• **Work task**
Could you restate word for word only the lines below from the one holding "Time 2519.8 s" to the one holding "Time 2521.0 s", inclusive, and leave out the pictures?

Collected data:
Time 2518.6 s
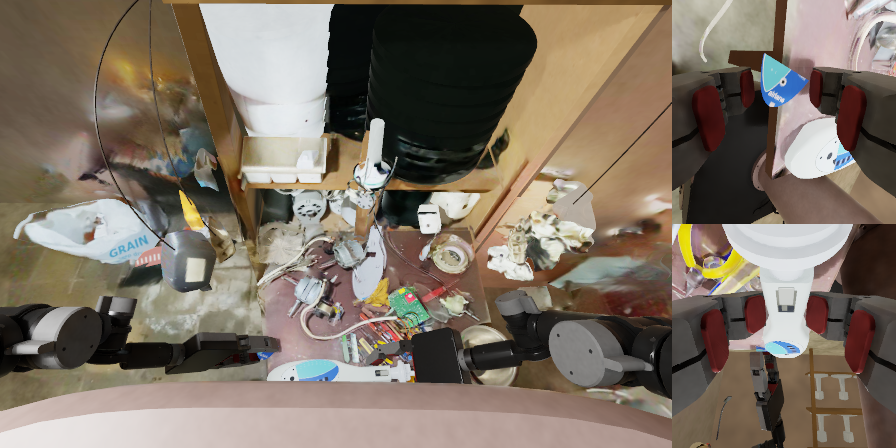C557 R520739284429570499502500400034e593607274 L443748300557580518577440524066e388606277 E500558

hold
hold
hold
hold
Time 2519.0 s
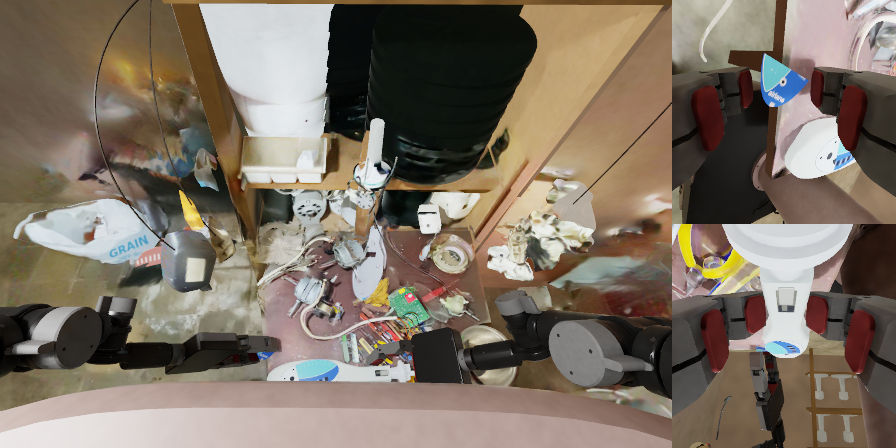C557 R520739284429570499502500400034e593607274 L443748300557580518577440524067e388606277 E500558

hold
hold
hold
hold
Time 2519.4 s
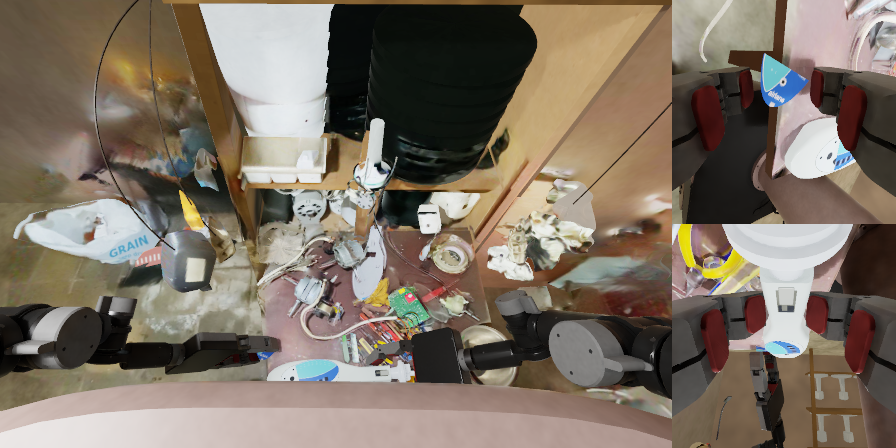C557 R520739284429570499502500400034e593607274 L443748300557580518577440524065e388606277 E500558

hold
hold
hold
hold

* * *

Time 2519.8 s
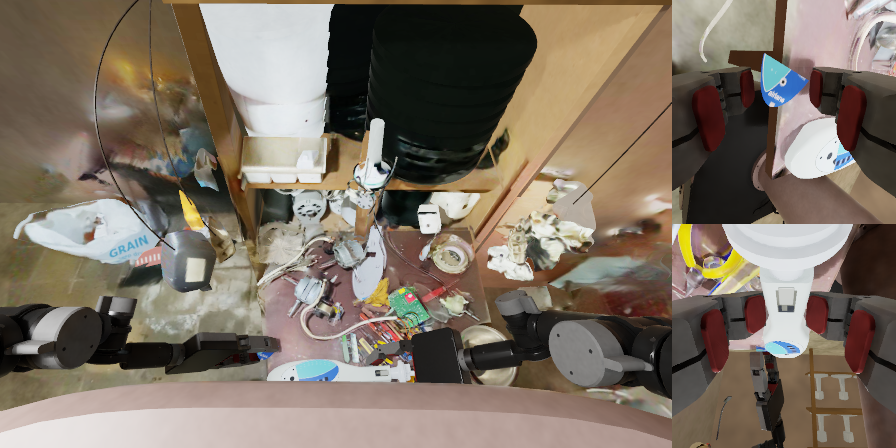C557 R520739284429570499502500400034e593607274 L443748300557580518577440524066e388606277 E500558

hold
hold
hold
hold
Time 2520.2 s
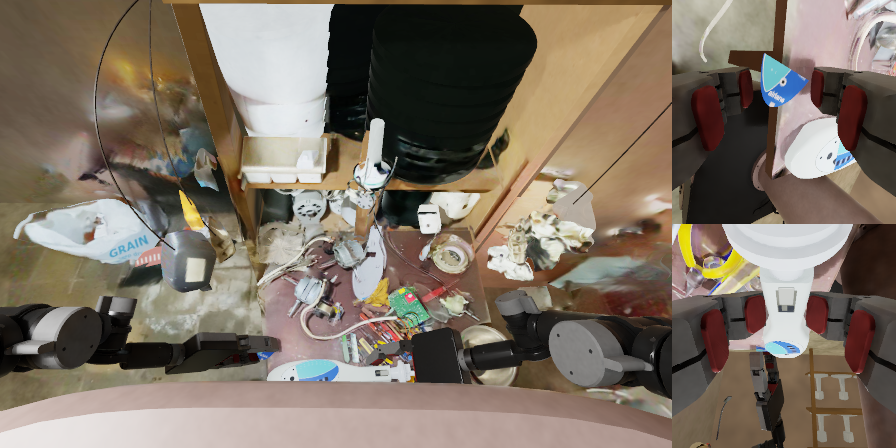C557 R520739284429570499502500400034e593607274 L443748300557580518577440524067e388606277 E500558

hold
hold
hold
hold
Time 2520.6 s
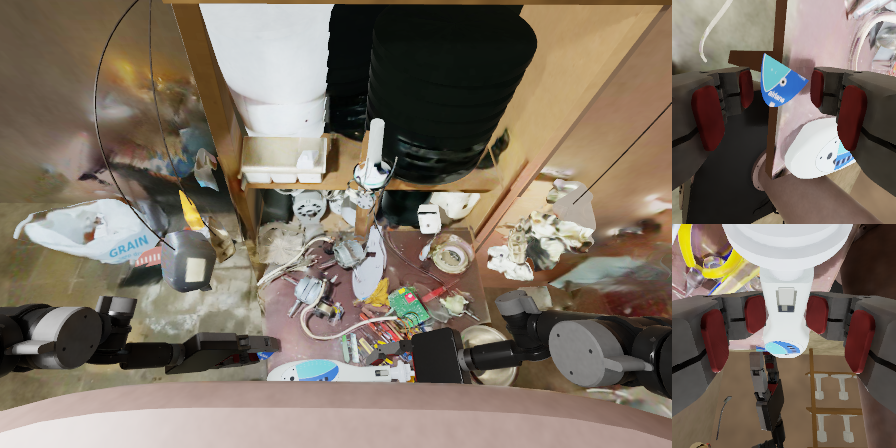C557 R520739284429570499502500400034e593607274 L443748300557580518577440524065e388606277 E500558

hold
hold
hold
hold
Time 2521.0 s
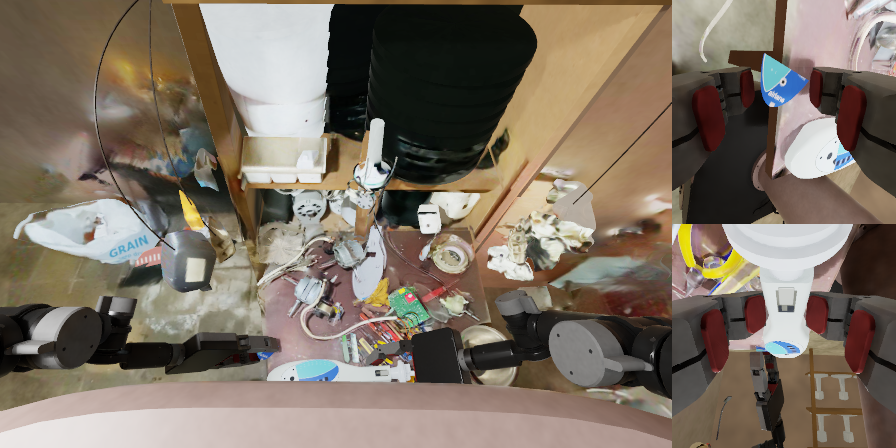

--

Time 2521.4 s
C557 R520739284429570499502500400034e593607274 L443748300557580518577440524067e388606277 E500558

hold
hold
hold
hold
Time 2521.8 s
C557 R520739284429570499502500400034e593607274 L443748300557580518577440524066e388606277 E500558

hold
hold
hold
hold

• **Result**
Time 2519.8 s
C557 R520739284429570499502500400034e593607274 L443748300557580518577440524066e388606277 E500558

hold
hold
hold
hold
Time 2520.2 s
C557 R520739284429570499502500400034e593607274 L443748300557580518577440524067e388606277 E500558

hold
hold
hold
hold
Time 2520.6 s
C557 R520739284429570499502500400034e593607274 L443748300557580518577440524065e388606277 E500558

hold
hold
hold
hold
Time 2521.0 s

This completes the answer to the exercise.